Que me siento un poco cansado.

Si ese alguien que me escucha, le importo de verdad, sólo puede ser alguien poderoso; porque sólo alguien importante podría interesarse por mis miserias.

Soy demasiado vulgar para despertar interés.

Le pediría que es hora de paz; que ha llegado el momento en el que yo, cosa inane, deje de tener protagonismo.

No valgo tanto como para que un dios de mierda me preste tanta atención, no necesito que me jodan las divinidades. Soy humilde y sencillo. Quiero pasar desapercibido para los putos dioses.

No necesito que nadie ni nada piense en mí. Sólo Ella.

No quiero que un dios de mierda con sus proverbiales y piojosos designios me siga prestando su atención. Los hay necesitados, los hay malos.
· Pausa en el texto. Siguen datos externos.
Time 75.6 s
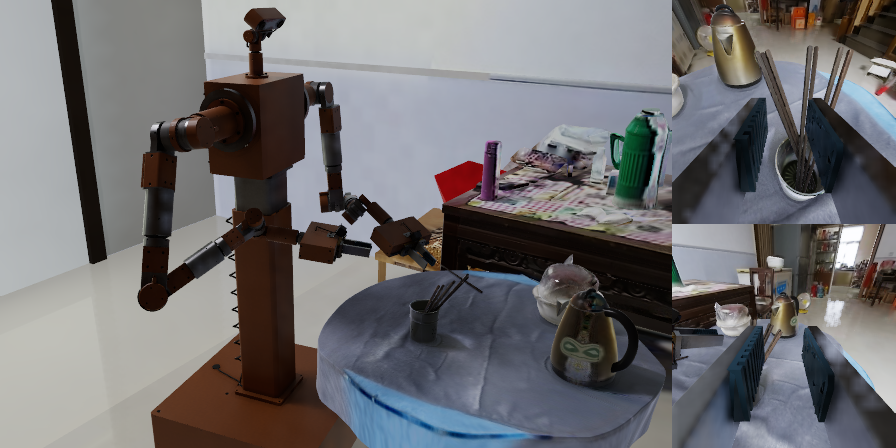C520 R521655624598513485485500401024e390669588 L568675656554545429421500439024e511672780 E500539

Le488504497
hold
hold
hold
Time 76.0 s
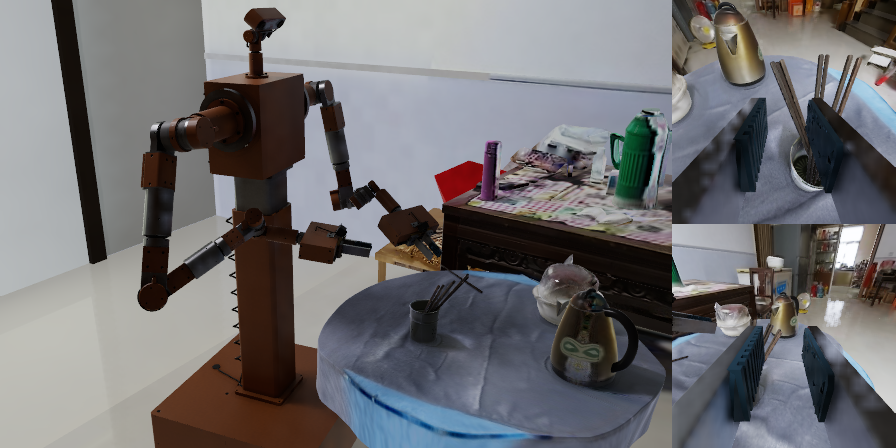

Los hay que deben morir.

Yo quiero ser ignorado por ellos.

Si Cristo en persona me diera su bendición, le diría que no me amara, que no intentara redimirme. Que ni se me acerque con su mierdosa misericordia. Porque si existiera, él sería el responsable de mis años de frustración y soledad.

Le diría que gracias a mi humana fuerza y entereza, he encontrado el amor, a pesar de él, a pesar de todos los dioses y deidades de este jodido mundo.

No existo, eso les diría. Que me dejen en paz esas mierdosas divinidades.